Our studies indicate that the endo-β-1,4-glycanase ExoK promotes nodulation of various hosts of NGR234. Legumes that form indeterminate nodules (A. lebbeck, A. procera, L. leucocephala, and S. tomentosa), as well as determinate nodules (K. rubicunda), seem to require ExoK for optimal nodulation. The effects of ExoK are most pronounced in plants belonging to the Mimosoideae subfamily. As nodulation of these plants depends on ExoK and EPS, we postulate that EOSs have a role in symbiosis. One possibility is that the secreted ExoK protein acts directly on plants, perhaps by cleaving β-glucans containing β-1,4 and β-1,3 linkages. Cleavage of plant cell wall components might be a crucial event in infection thread growth. In such a model, EOSs would not be essential for symbiosis per se. The nodulation experiments with NGRΩexoK(pEX312) and NGRΩexoK(pEX41) (Table 5) suggested that ExoK of S. meliloti complements symbiotic defects only in combination with other exo genes from this strain. We therefore favor the possibility that the LMW succinoglycan of S. meliloti can functionally replace EOSs from NGR234 (16). Coinoculation tests with Vicia sativa subsp. nigra and various rhizobial strains also supported the hypothesis that EOSs (or EPS) with different structures can promote infection thread growth and release of the bacteria into the nodule tissue (18). It is worth noting that LMW succinoglycan of S. meliloti is symbiotically active when it is applied exogenously to M. sativa roots (1, 14, 40). Djordjevic et al. (10) performed similar complementation experiments with exo mutants of NGR234 and suggested that both EPS and EOSs are symbiotically active on L. leucocephala. Our experiments with NGRΩexoK provide evidence that EOSs are symbiotically active, whereas EPS alone is not sufficient for establishment of symbiosis with various legumes. In contrast to the data reported by Djordjevic et al. (10), L. leucocephala plants treated with filter-sterilized HMW forms of EPS and inoculated with exo mutants were unable to form Fix⁺ nodules under our test conditions. A weak complementation effect was seen, however, when L. leucocephala was coinoculated with NGRΩexoK and ANU265, a nonnodulating derivative of NGR234 cured of pNGR234a (23).

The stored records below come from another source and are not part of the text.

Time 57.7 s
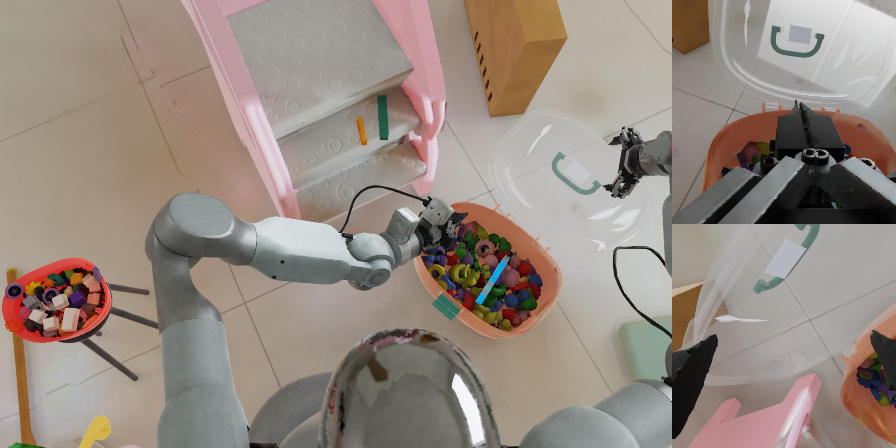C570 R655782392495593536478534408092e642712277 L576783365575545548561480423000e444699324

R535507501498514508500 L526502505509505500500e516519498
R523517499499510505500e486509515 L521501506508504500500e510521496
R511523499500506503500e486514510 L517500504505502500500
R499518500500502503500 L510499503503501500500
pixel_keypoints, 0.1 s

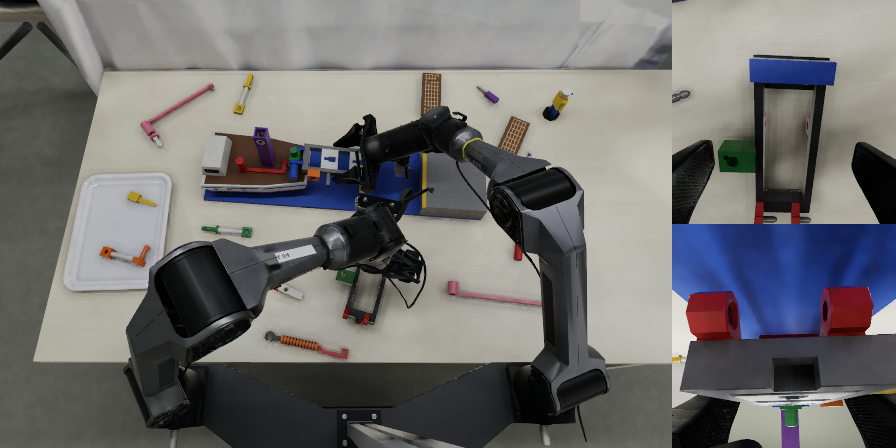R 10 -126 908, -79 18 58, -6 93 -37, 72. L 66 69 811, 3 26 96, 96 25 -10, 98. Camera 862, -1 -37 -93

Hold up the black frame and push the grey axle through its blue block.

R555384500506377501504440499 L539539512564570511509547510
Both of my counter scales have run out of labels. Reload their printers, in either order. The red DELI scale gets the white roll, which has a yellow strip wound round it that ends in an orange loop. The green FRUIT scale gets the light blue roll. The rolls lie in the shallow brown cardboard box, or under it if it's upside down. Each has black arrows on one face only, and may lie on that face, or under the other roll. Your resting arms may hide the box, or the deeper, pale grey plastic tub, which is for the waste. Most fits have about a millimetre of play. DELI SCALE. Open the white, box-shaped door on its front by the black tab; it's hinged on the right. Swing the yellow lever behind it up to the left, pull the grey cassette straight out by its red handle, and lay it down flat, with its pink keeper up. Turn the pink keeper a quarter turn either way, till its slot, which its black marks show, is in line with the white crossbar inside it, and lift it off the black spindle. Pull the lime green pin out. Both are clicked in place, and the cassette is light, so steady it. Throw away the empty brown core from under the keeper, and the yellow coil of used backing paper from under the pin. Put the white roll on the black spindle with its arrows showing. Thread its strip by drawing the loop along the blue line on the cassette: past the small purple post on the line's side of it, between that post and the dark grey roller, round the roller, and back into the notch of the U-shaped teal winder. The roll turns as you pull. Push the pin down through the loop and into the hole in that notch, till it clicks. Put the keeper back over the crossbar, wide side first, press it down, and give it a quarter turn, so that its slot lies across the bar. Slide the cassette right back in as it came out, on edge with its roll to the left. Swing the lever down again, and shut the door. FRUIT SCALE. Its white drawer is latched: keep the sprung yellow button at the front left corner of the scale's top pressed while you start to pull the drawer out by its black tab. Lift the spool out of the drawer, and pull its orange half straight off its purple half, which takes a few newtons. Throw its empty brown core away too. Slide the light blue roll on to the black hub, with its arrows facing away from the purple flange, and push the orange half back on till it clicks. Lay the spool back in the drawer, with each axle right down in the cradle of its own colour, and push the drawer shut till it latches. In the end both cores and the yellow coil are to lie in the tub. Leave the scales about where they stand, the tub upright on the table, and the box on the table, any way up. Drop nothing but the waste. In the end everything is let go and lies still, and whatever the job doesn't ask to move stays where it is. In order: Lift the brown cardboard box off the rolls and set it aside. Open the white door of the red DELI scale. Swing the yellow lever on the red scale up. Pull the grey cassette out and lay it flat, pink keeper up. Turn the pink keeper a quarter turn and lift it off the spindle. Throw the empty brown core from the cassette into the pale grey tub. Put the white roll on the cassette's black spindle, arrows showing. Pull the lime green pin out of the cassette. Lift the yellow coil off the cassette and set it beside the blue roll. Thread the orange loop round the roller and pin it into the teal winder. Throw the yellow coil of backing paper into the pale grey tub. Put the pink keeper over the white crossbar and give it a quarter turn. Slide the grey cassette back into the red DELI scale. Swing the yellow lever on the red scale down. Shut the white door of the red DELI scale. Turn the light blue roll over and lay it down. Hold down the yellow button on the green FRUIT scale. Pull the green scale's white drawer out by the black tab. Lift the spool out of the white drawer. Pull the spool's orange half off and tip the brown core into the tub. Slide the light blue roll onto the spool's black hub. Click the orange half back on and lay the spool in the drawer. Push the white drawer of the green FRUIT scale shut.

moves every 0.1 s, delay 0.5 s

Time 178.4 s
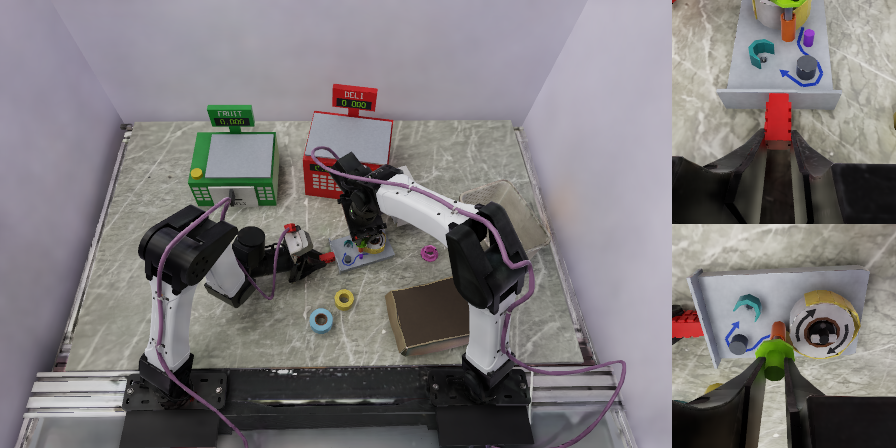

In summary, our observations show that symbiotically active EOSs derived from EPS play a crucial role in nodule formation in various host plants. In NGR234, synthesis of EOSs depends on genes involved in EPS synthesis, as well as on the endo-β-1,4-glycanase ExoK. The EPS of NGR234 is a precursor of EOSs that are required for establishment of symbiosis with certain plants.